Foundation: How does Grand Circle Foundation support your work?
Michael: The support of Grand Circle Foundation over the past couple of years has really been critically important for the success of the stingless beekeeping project with the Maijuna, because it’s allowed us to expand the project outward. We started the project with a pilot community, because we wanted to show proof of concept before we expanded it out. Over a two-year period, before GCF got involved, we had really good success with the pilot project, and the Maijuna bought into it, but we were struggling to find additional resources that would allow us to expand to the other communities. GCF support really allowed that to happen. I’m incredibly indebted and thankful to GCF for believing in us, believing in the Maijuna, and believing in the project.
Foundation: What is your vision for the future of OnePlanet?
Michael: My vision for the future of the organization is to continue to support the Maijuna in the most empowering way possible. My role is really listening to their needs, better understanding their vision, and helping them to achieve that vision. I think that, if we follow that guiding light, we’ll continue to achieve high-quality results.

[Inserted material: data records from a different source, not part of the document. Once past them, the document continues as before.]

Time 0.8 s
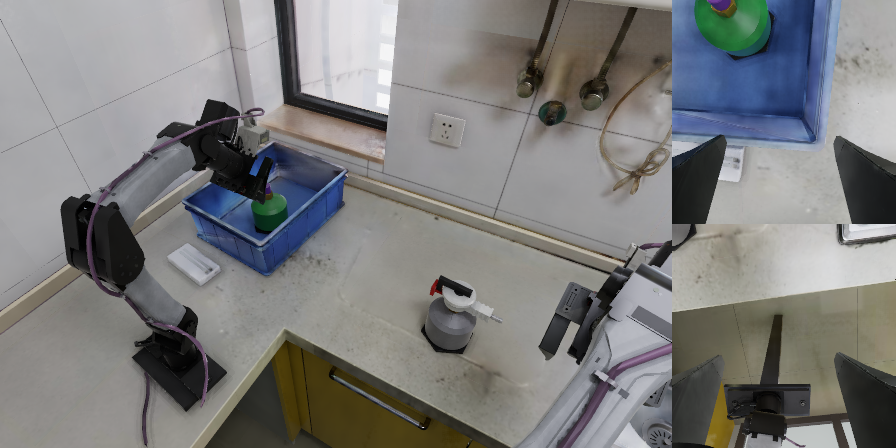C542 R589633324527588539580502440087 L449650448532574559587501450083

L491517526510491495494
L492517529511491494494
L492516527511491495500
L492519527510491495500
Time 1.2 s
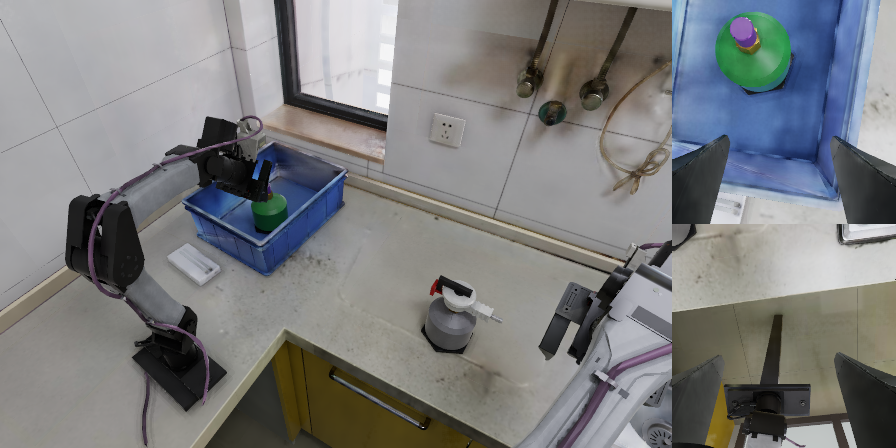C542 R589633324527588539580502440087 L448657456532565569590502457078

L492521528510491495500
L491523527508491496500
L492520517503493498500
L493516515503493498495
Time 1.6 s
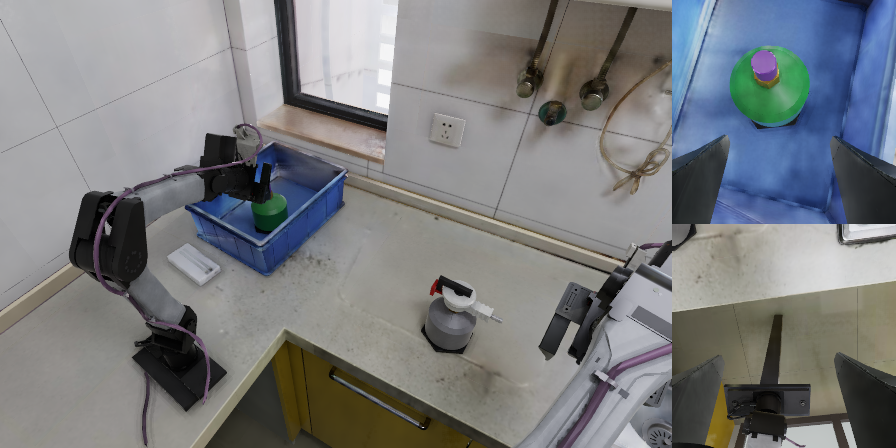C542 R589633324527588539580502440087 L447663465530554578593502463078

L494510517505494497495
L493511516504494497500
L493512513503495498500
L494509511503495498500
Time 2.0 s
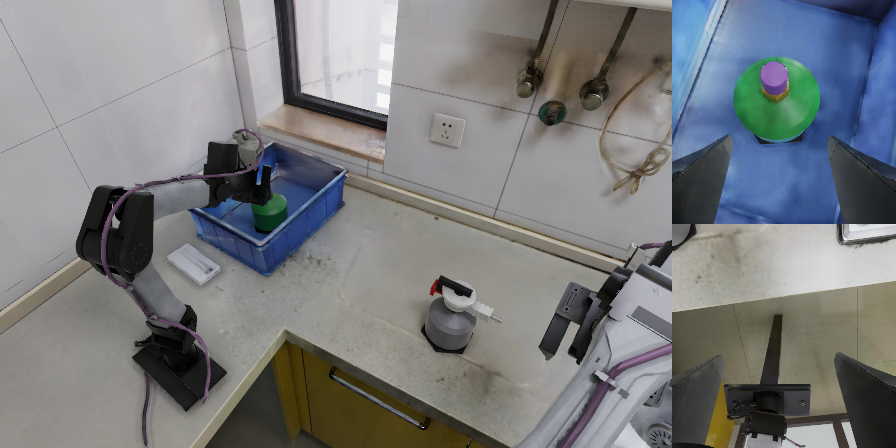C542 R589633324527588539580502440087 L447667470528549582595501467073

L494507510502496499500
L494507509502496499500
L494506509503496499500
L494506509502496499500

Foundation: What do you enjoy doing when you’re not working?
Michael: I love being outdoors and spending time with my wife and four-year-old daughter. I try to get her outdoors as much as possible. I think some of the ills in our society are because people are so disconnected from their surroundings and the environment, so I strive to spend as much time outdoors as possible.
Tell us a little about yourself. Which do you prefer?
Chocolate or vanilla?
Chocolate, for sure.
Reading a book or seeing a movie?
Reading a book—I don’t watch movies.
Going for a hike or sitting by a fire?
Going for a hike any day—although I’m up for a good fire, too!
Talking or listening?
A little bit of both, though, with the work that I do, I’d have to say listening—listening to the Maijuna and what their needs and their desire and their vision are.
Dogs or cats?
Being interviewed or having a tooth pulled?
Being interviewed—I certainly don’t want to have a tooth pulled!